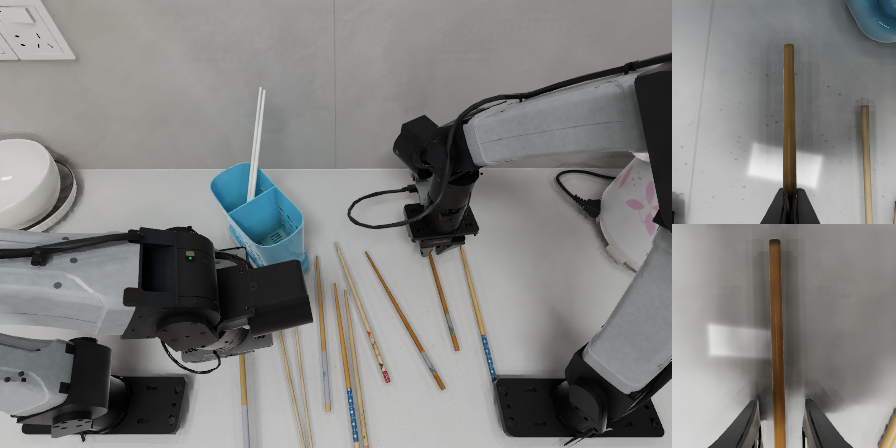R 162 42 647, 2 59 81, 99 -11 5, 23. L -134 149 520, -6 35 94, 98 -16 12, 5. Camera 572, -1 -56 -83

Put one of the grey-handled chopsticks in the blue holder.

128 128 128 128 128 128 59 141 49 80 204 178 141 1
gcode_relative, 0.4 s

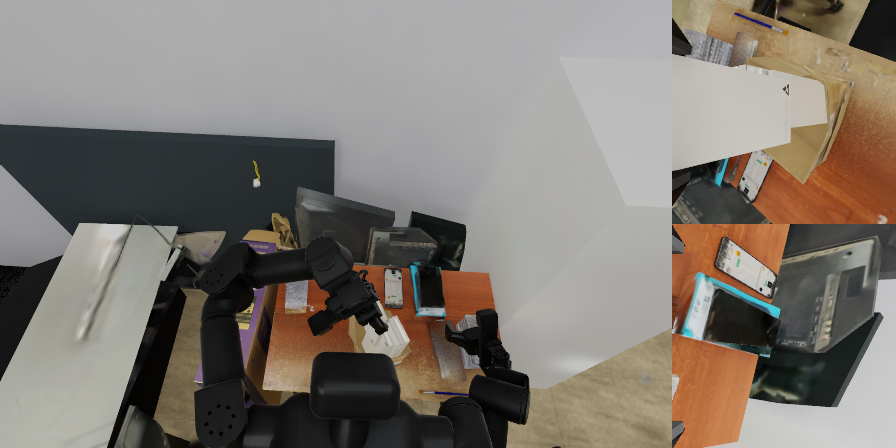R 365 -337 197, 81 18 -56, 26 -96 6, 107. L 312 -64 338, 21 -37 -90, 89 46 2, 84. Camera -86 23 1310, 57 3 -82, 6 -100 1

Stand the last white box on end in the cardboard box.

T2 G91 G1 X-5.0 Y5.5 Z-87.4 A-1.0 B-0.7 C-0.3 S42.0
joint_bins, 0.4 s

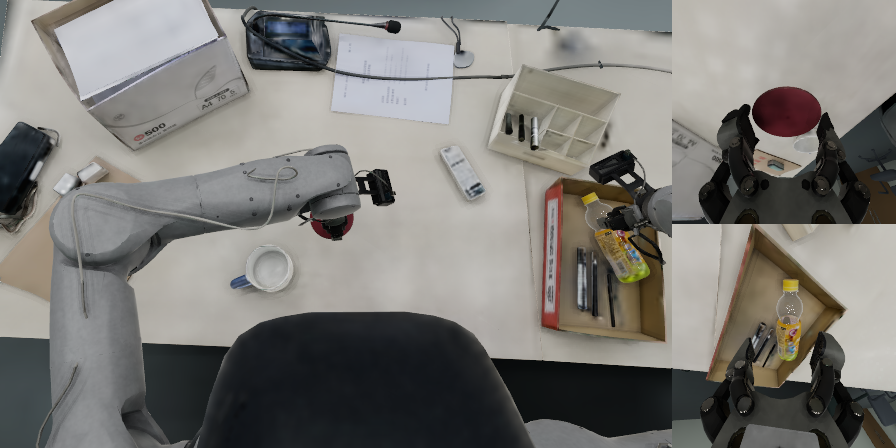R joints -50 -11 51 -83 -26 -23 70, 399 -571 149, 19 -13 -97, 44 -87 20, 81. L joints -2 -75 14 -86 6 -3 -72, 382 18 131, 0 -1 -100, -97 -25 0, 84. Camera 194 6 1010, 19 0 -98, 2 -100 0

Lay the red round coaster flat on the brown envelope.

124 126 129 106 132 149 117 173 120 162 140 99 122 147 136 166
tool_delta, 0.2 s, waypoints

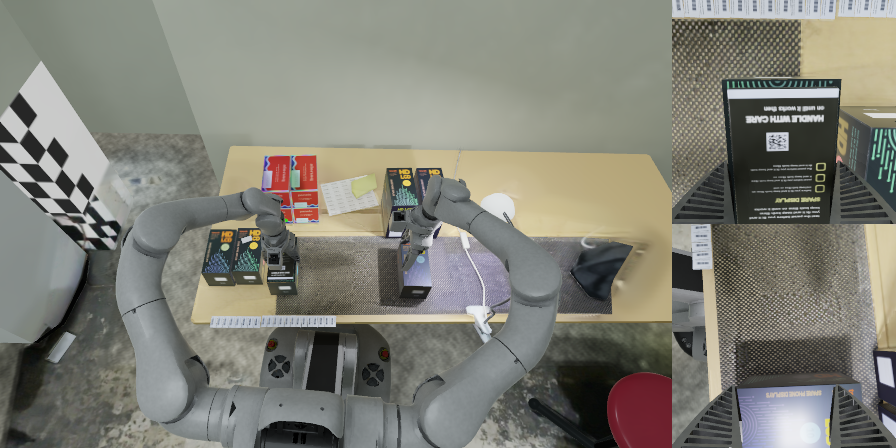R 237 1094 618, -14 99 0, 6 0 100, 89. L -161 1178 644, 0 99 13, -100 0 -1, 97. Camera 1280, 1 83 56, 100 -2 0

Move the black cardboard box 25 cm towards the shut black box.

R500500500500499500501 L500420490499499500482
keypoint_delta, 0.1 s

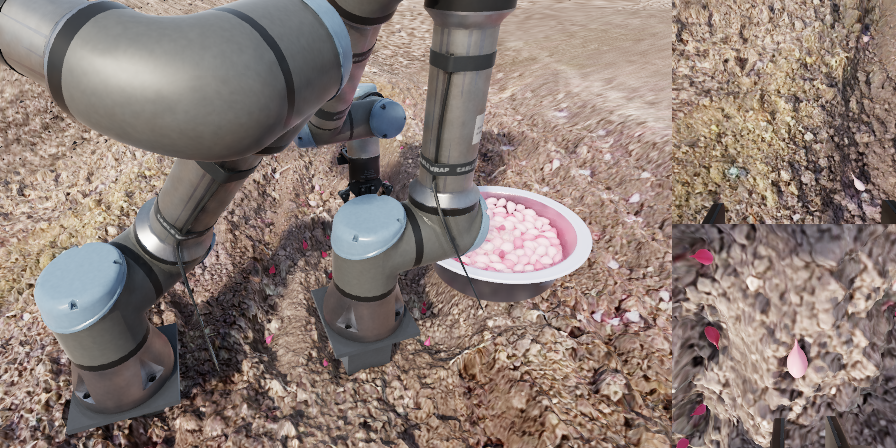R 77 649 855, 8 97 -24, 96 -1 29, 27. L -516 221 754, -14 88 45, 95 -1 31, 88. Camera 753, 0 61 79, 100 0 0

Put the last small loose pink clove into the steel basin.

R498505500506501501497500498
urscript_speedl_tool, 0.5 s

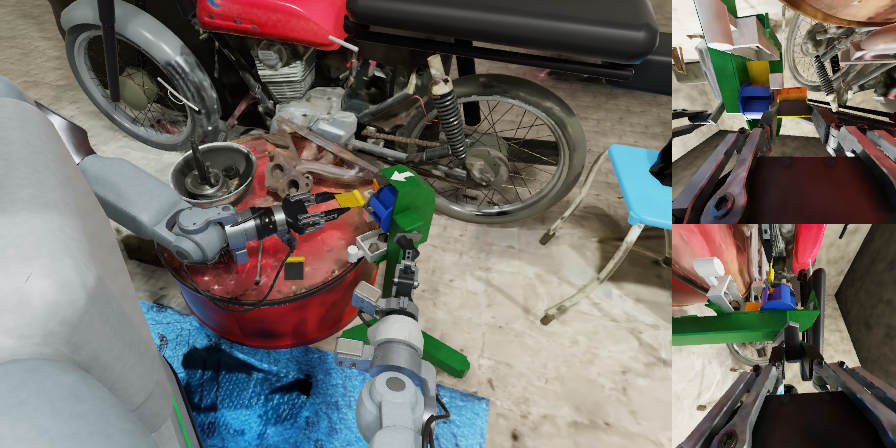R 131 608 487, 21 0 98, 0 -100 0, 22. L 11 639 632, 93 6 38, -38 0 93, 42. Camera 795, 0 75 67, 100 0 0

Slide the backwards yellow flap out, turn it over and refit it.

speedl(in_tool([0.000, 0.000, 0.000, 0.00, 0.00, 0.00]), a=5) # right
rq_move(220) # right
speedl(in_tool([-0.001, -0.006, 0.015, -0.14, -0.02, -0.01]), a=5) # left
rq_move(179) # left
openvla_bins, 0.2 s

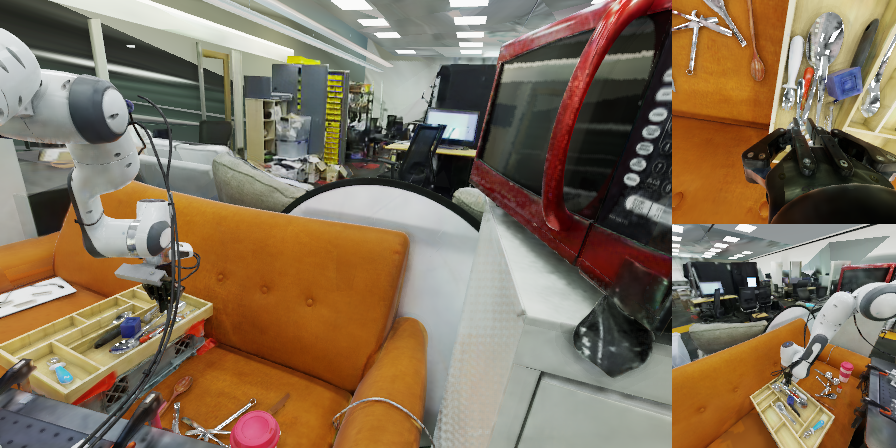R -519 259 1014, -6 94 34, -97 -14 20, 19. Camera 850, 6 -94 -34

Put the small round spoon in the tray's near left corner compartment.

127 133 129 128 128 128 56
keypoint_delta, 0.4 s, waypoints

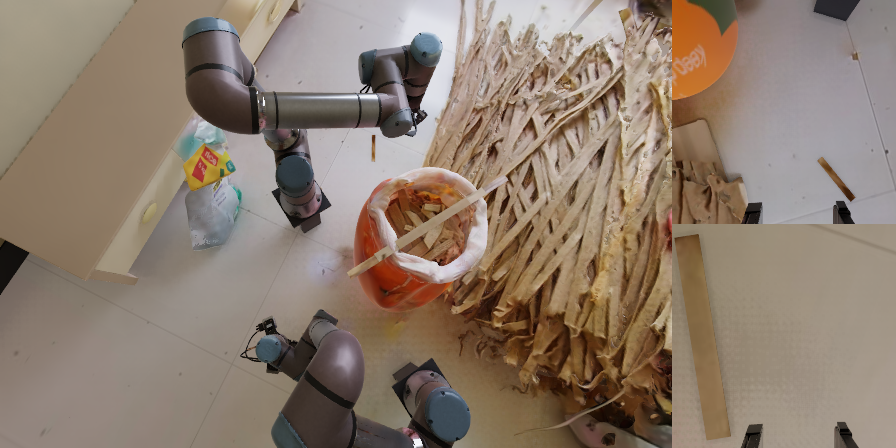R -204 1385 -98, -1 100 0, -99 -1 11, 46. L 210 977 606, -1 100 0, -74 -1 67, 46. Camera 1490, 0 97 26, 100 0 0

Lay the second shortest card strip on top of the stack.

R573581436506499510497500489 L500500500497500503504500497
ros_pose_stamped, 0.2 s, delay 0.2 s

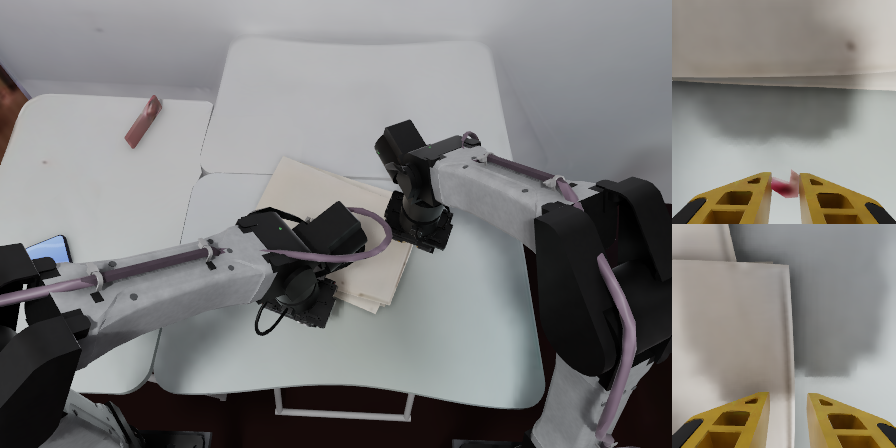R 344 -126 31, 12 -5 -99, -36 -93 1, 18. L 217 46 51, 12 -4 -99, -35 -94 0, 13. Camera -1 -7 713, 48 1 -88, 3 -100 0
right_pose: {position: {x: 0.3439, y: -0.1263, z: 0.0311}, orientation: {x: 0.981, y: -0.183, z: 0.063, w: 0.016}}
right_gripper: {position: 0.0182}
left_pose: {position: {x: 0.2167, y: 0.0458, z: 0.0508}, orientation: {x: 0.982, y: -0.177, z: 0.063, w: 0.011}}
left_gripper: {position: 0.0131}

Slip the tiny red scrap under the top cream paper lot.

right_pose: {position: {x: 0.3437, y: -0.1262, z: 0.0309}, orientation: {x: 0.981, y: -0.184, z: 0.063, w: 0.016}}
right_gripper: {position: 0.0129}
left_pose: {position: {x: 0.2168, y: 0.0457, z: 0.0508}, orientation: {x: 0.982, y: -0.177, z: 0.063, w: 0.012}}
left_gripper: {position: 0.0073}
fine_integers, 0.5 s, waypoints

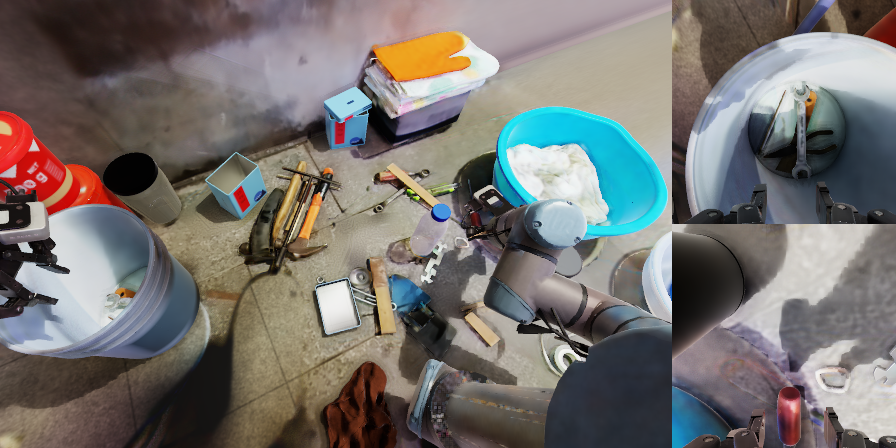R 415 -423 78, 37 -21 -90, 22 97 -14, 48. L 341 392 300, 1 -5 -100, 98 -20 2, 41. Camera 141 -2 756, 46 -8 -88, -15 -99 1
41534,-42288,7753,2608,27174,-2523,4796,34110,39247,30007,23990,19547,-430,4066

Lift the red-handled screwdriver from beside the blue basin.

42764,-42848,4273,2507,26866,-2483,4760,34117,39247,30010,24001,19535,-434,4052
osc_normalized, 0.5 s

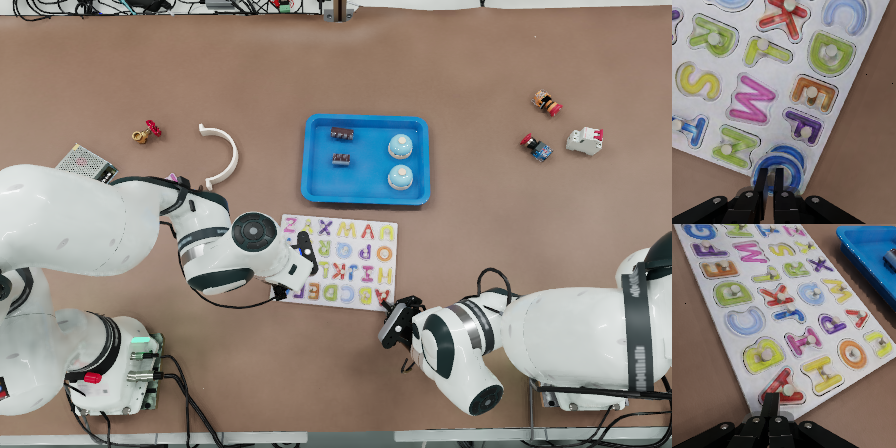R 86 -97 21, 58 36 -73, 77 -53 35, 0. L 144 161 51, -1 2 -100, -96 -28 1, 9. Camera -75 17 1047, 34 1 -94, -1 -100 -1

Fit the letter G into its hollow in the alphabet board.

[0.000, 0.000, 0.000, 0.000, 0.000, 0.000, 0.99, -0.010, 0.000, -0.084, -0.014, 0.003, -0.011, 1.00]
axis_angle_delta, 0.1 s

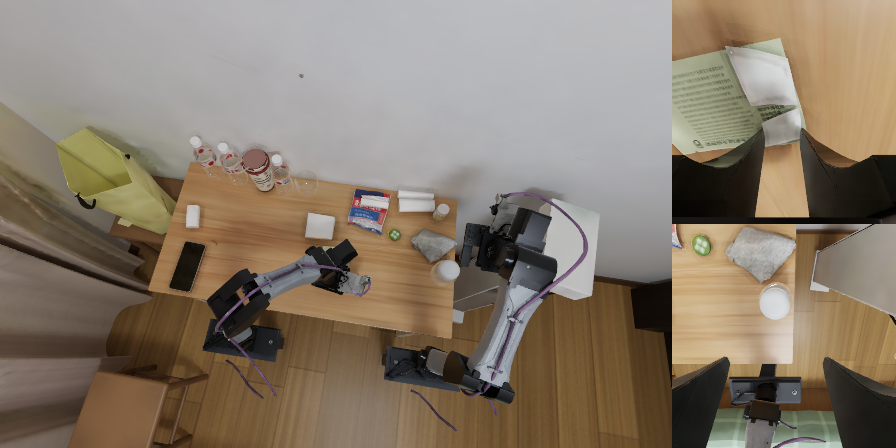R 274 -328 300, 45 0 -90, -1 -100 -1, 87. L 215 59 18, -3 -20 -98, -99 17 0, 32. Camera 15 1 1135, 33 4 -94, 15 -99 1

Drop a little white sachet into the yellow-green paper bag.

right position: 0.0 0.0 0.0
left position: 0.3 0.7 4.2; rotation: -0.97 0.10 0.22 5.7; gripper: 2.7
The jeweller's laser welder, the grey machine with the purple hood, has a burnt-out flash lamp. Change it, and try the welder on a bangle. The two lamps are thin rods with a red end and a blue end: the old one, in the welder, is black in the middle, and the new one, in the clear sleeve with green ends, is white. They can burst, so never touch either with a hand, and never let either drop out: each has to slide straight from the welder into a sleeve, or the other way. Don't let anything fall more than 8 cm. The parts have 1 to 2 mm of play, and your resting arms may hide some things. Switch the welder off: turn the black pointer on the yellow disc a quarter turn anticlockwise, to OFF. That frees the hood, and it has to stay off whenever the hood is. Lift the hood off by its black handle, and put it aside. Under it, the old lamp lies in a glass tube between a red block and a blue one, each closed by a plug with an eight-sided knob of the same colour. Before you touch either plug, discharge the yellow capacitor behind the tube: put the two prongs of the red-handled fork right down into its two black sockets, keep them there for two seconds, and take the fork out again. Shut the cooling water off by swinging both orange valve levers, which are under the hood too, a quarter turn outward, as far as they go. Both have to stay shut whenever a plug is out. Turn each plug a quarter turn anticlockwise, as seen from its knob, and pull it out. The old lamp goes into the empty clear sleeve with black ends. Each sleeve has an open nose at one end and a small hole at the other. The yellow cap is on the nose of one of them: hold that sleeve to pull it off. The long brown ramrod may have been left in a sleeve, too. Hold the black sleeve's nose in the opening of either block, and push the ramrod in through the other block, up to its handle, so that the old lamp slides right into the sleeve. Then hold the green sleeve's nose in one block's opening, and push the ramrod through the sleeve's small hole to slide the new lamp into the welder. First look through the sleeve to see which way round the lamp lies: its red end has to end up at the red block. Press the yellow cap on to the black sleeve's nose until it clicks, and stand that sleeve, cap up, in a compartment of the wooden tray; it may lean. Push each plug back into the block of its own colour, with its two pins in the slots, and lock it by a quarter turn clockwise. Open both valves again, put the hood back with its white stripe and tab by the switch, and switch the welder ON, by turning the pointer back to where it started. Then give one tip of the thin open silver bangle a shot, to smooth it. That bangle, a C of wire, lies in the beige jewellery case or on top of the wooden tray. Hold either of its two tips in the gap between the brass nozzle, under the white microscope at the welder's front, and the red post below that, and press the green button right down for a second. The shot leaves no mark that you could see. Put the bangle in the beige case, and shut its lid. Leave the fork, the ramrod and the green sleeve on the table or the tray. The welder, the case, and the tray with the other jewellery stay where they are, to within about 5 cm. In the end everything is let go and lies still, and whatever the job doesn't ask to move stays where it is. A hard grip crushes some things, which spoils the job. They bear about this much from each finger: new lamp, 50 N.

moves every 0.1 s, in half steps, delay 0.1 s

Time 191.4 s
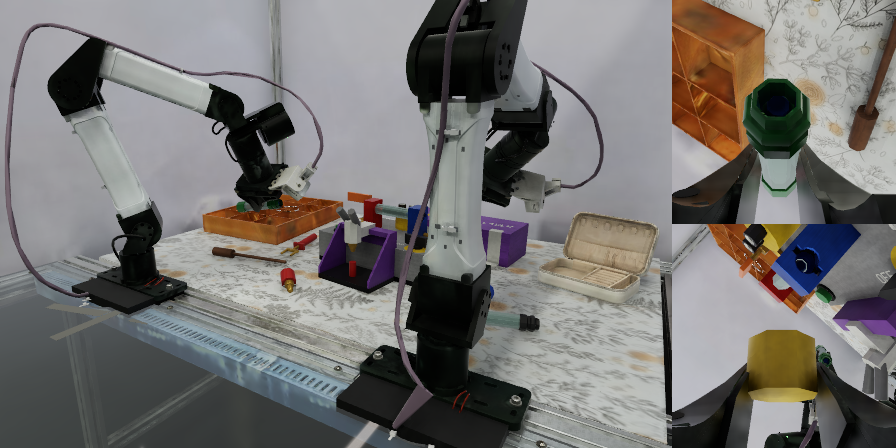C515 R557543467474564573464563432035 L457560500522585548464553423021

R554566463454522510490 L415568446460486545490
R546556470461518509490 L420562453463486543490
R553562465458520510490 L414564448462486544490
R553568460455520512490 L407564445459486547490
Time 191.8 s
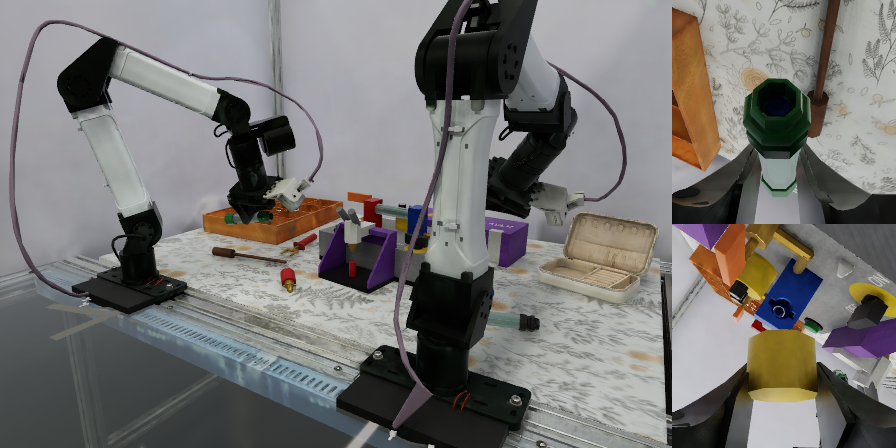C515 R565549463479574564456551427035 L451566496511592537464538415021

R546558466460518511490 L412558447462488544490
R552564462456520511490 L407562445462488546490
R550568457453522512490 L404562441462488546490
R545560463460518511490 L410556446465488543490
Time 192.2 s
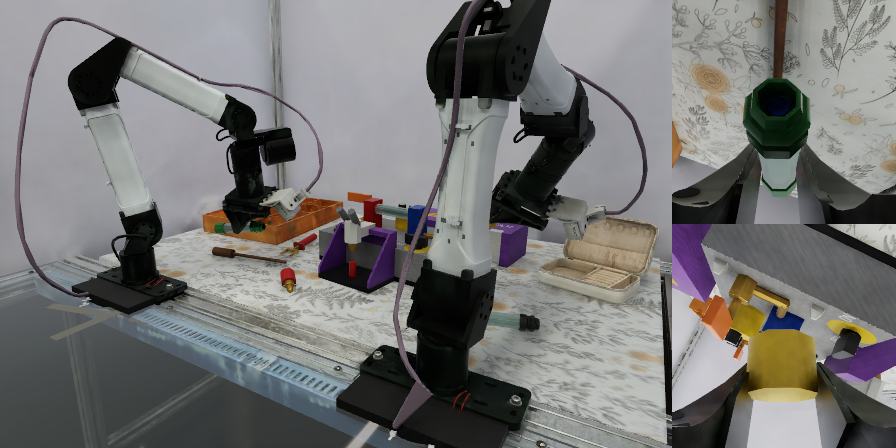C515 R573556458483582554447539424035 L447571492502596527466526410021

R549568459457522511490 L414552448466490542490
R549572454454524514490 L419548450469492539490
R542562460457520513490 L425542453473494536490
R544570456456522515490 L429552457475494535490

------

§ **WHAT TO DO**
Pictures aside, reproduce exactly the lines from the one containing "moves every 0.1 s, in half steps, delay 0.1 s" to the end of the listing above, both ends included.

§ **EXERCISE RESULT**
moves every 0.1 s, in half steps, delay 0.1 s

Time 191.4 s
C515 R557543467474564573464563432035 L457560500522585548464553423021

R554566463454522510490 L415568446460486545490
R546556470461518509490 L420562453463486543490
R553562465458520510490 L414564448462486544490
R553568460455520512490 L407564445459486547490
Time 191.8 s
C515 R565549463479574564456551427035 L451566496511592537464538415021

R546558466460518511490 L412558447462488544490
R552564462456520511490 L407562445462488546490
R550568457453522512490 L404562441462488546490
R545560463460518511490 L410556446465488543490
Time 192.2 s
C515 R573556458483582554447539424035 L447571492502596527466526410021

R549568459457522511490 L414552448466490542490
R549572454454524514490 L419548450469492539490
R542562460457520513490 L425542453473494536490
R544570456456522515490 L429552457475494535490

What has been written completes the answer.